E-Photo
Issue #119  1/3/2007
 
Ruth Bernhard Passes Away At 101

Photographer Ruth Bernhard died on December 18th at her home in San Francisco at the age of 101. Bernard was well known for her beautiful female nudes and still lifes. She had started to photograph in the 1930s and was a friend of Edward Weston, who she met on a beach in Santa Monica in 1935.

I had the pleasure of having dinner with her one evening when my friend Doris Folberg brought us all together.

Ruth had just gotten back home as we were arriving and had actually forgotten about the dinner engagement.

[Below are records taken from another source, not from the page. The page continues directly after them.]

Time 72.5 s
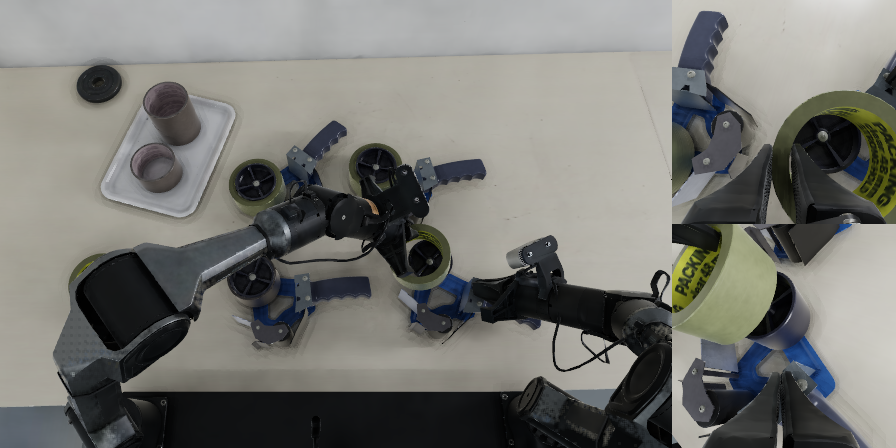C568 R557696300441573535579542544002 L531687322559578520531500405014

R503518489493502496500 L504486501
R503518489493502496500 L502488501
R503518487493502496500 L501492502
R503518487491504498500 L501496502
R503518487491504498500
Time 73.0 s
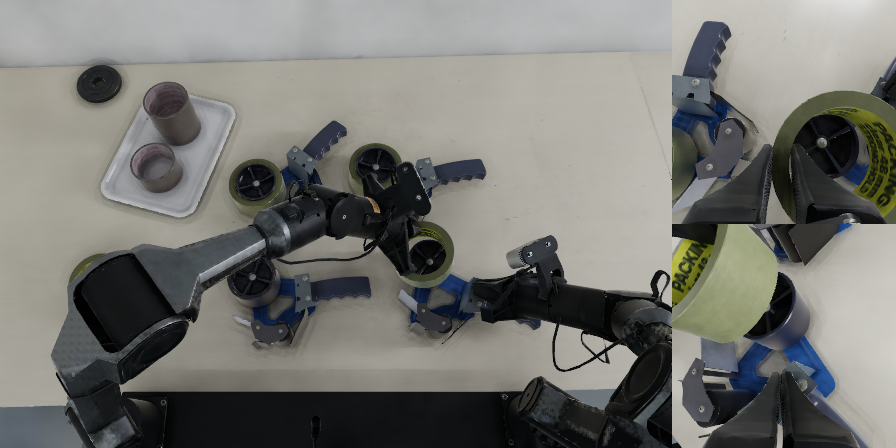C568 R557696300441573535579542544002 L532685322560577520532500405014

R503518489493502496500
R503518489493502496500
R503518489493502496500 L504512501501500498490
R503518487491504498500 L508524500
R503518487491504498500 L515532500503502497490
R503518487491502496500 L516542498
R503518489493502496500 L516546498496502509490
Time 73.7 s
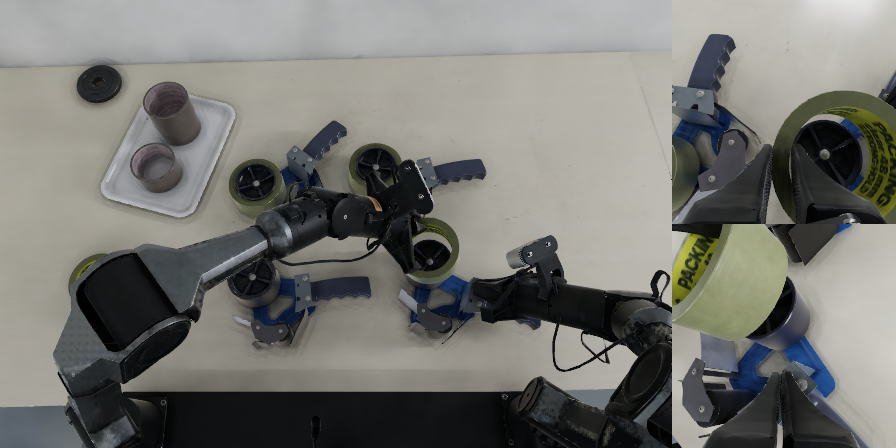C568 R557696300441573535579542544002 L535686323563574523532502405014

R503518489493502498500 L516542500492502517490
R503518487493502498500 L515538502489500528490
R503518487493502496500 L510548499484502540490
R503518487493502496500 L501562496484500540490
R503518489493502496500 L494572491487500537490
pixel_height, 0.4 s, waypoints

But after a quick change and application of make-up, she and her friend Chris, a nurse and fellow photographer, joined us for dinner.

In answering my questions about how she worked with her models, Bernhard told me that her models were all amateurs who did it because they wanted to work with her. She also felt that as a woman she could put her female models more at ease than any male photographer could.

She stunned me momentarily when she noted that "Two Forms, 1963," were two women. My own preconception had made the couple a man and woman. I asked her why she had changed her printing on this image so much over the years. Ruth replied it was simply because she thought "differently" about the image over time. Just differently--not better, not worse.

We talked about Ruth's love of natural history. She collected all those shells one sees in her images. "Only if the animal is still in the shell, is the shell beautiful," Ruth told me. In fact, she collected her shells in Sanibel, FL, not on the lovely beaches there, but off shore, trawling on boats. She then often kept live specimens in a salt-water aquarium. At that point in her career, time was spent shuffling back and forth between seasons and New York.

She later worked in New Mexico and finally met Georgia O'Keefe. Stieglitz had told her that her work reminded him of O'Keefe's. Many of her unpublished pieces up on her walls at home are flowers, like O'Keefe's, and her Rosary and Steer's Head are similar to another O'Keefe icon.

At the time she told me with a twinkle in her eye, "I'll take all the birthday celebrations that I can." She was 94 at the time.